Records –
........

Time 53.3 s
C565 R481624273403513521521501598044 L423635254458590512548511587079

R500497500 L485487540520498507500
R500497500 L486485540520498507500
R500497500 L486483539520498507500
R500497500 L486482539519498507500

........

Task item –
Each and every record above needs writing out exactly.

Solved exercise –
Time 53.3 s
C565 R481624273403513521521501598044 L423635254458590512548511587079

R500497500 L485487540520498507500
R500497500 L486485540520498507500
R500497500 L486483539520498507500
R500497500 L486482539519498507500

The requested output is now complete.